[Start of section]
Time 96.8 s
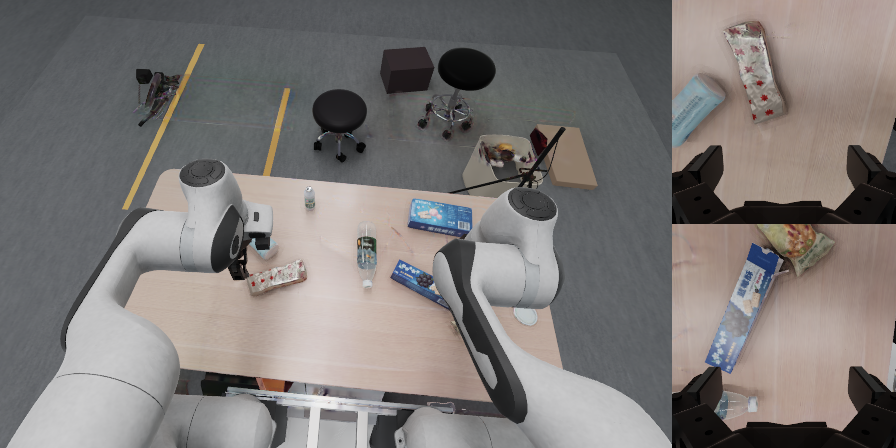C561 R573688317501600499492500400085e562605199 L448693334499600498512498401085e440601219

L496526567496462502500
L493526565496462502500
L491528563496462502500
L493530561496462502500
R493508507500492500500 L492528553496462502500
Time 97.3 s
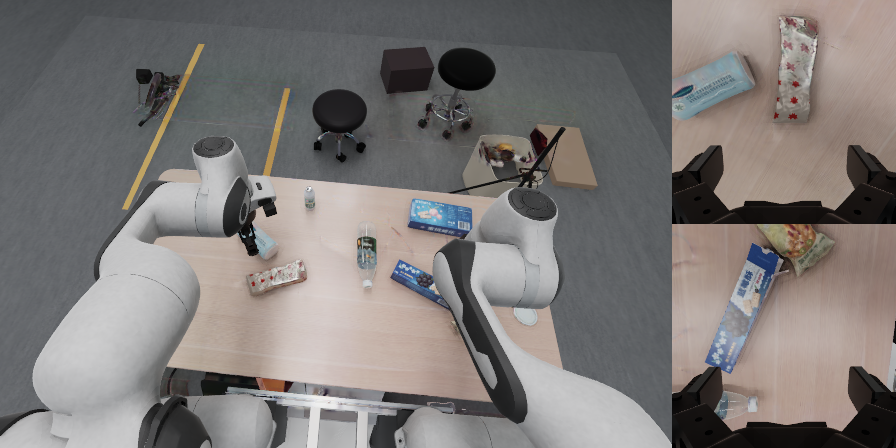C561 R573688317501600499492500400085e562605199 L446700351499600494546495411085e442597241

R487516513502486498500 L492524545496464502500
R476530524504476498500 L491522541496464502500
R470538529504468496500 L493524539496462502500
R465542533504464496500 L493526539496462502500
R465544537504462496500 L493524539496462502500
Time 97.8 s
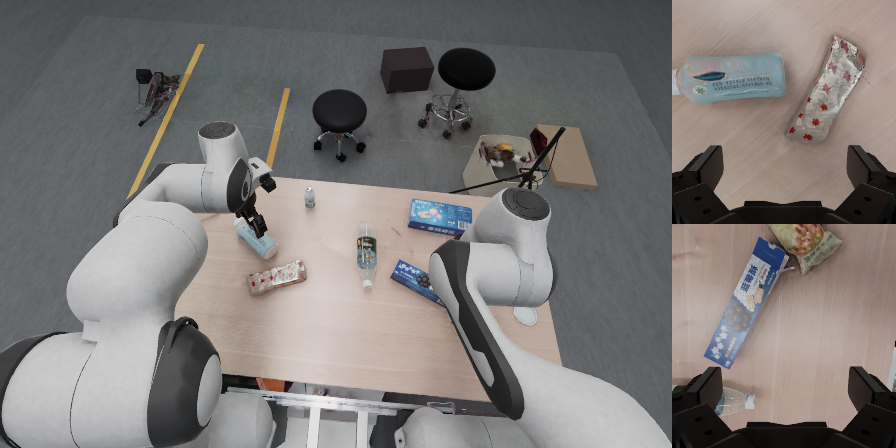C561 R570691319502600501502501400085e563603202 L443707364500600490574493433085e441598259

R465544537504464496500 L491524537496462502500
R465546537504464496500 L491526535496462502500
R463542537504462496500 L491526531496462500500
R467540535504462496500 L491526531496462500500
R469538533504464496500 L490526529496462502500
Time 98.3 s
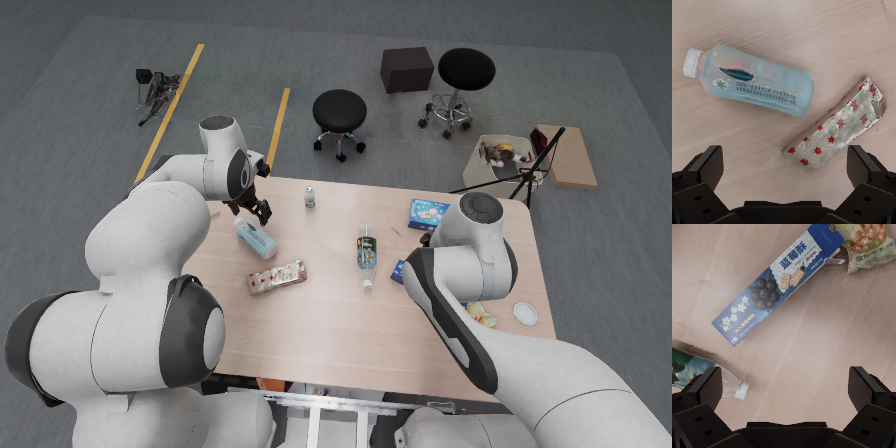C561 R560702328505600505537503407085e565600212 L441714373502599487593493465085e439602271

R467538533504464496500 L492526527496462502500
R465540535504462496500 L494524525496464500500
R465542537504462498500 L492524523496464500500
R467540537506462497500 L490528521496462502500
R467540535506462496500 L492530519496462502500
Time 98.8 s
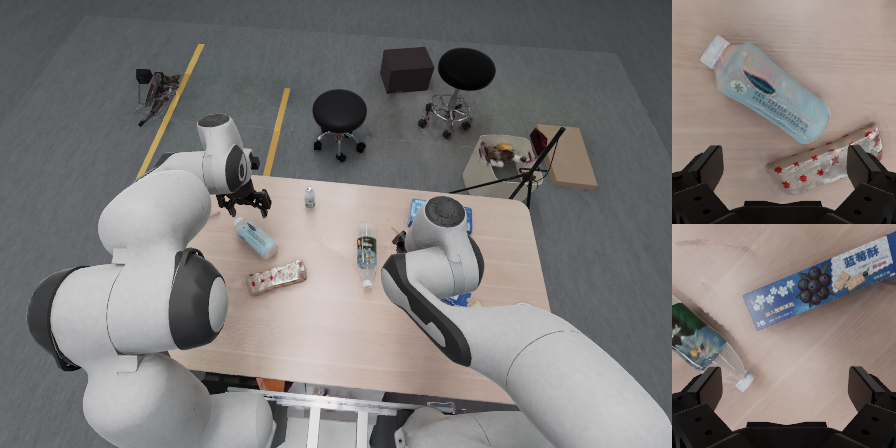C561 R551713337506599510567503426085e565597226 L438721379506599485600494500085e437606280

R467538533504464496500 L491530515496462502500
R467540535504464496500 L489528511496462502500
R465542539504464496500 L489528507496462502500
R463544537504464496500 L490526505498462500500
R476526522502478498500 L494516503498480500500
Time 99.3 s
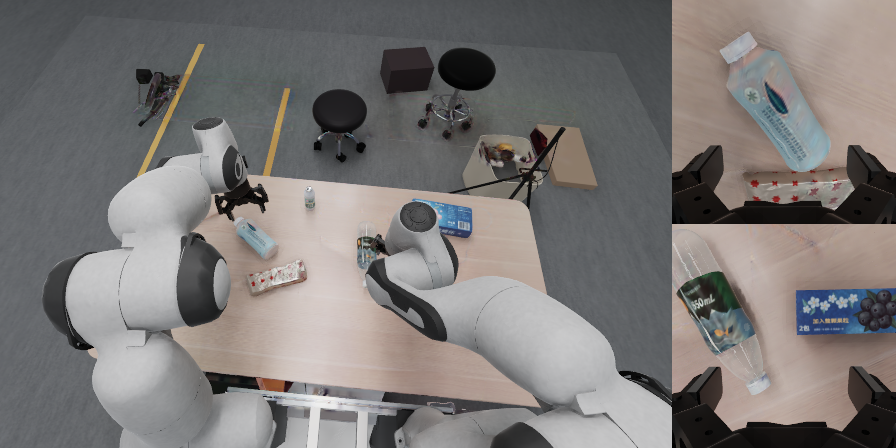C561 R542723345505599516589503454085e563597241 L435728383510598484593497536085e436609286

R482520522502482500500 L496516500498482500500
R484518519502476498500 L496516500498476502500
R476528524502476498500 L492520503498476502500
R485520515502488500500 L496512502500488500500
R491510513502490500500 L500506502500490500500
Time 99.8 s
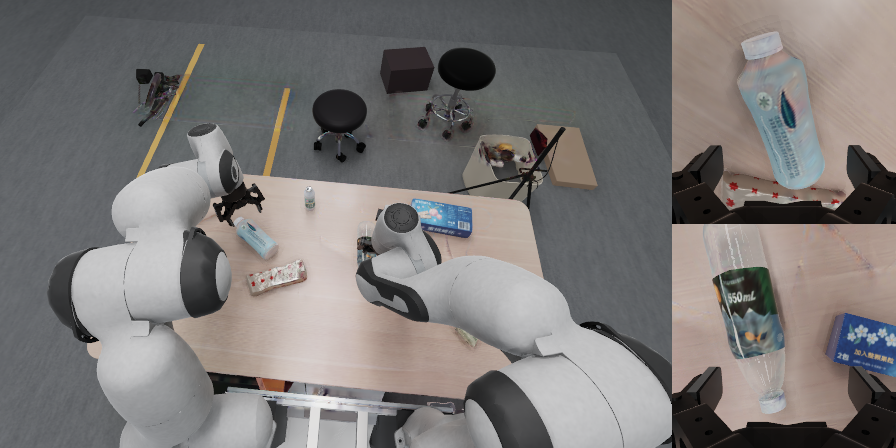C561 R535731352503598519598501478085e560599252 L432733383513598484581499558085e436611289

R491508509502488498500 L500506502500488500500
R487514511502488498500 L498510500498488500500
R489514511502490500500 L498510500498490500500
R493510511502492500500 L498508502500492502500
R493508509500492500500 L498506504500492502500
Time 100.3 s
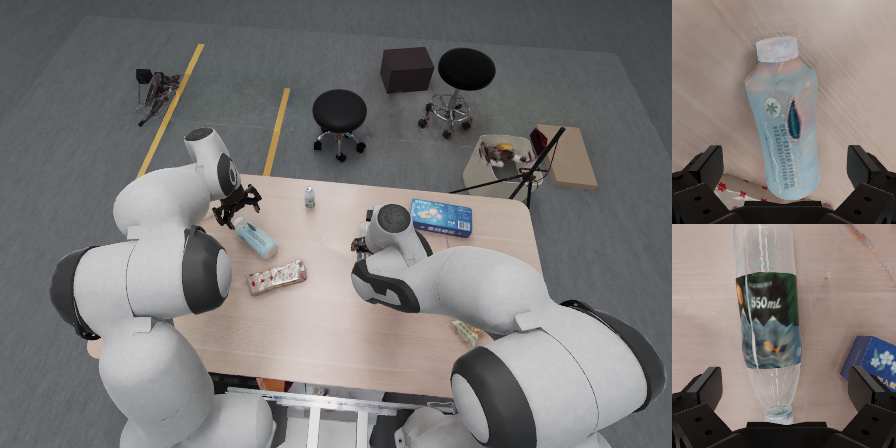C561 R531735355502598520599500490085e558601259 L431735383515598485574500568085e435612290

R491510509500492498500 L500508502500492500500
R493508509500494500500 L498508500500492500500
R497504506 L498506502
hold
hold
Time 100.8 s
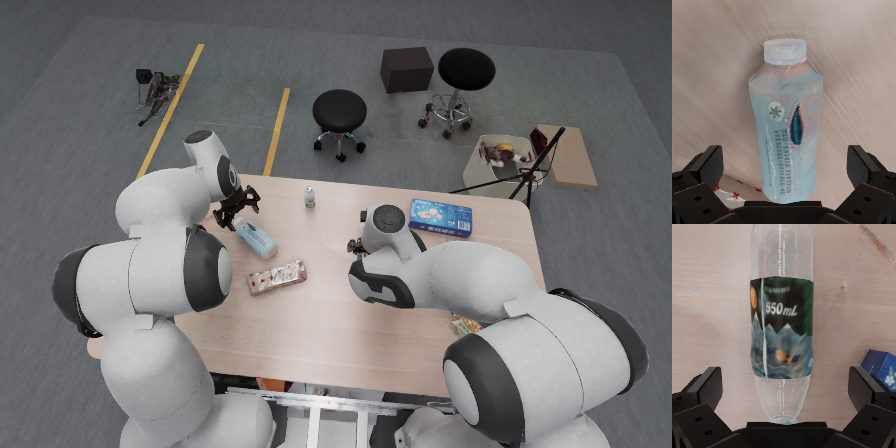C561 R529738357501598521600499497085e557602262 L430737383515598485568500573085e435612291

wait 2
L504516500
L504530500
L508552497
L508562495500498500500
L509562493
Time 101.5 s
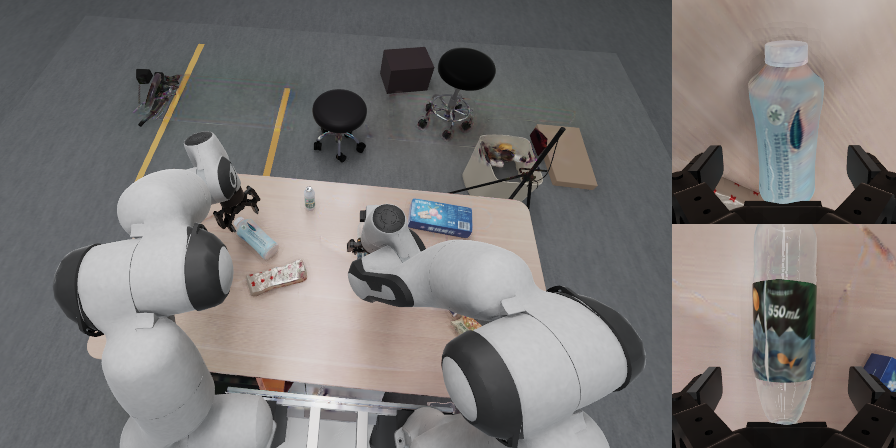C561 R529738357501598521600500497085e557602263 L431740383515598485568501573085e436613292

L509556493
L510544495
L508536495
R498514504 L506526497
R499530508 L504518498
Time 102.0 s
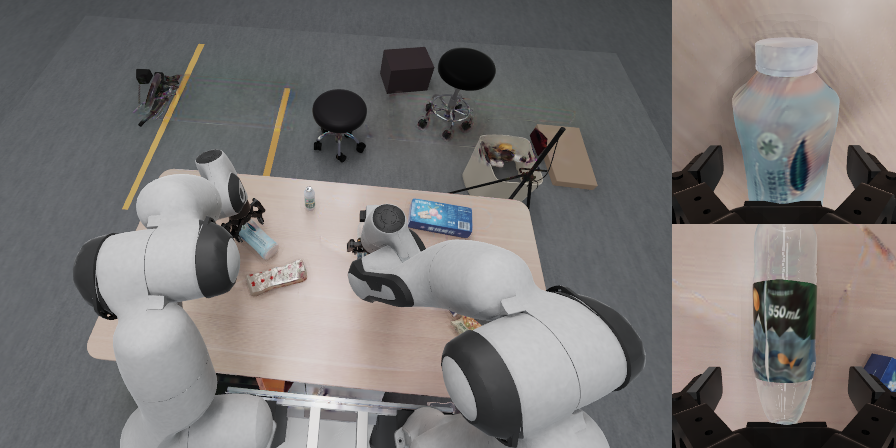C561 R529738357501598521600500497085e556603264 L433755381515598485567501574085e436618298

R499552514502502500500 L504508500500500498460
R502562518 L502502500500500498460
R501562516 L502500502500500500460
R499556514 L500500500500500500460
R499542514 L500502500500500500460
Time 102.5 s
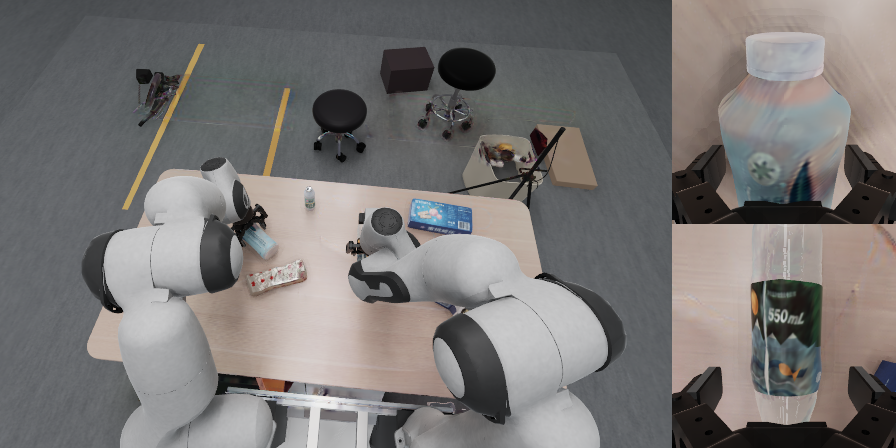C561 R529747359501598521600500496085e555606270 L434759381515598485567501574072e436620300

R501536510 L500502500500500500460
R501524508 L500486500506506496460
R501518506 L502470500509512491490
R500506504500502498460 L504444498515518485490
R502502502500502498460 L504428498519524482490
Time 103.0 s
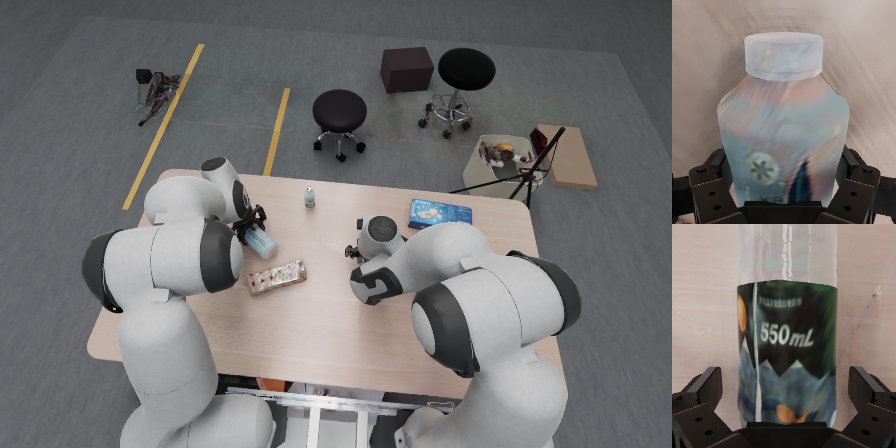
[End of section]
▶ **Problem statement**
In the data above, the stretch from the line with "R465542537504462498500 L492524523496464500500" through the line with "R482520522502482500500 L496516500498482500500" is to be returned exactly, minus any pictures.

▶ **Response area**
R465542537504462498500 L492524523496464500500
R467540537506462497500 L490528521496462502500
R467540535506462496500 L492530519496462502500
Time 98.8 s
C561 R551713337506599510567503426085e565597226 L438721379506599485600494500085e437606280

R467538533504464496500 L491530515496462502500
R467540535504464496500 L489528511496462502500
R465542539504464496500 L489528507496462502500
R463544537504464496500 L490526505498462500500
R476526522502478498500 L494516503498480500500
Time 99.3 s
C561 R542723345505599516589503454085e563597241 L435728383510598484593497536085e436609286

R482520522502482500500 L496516500498482500500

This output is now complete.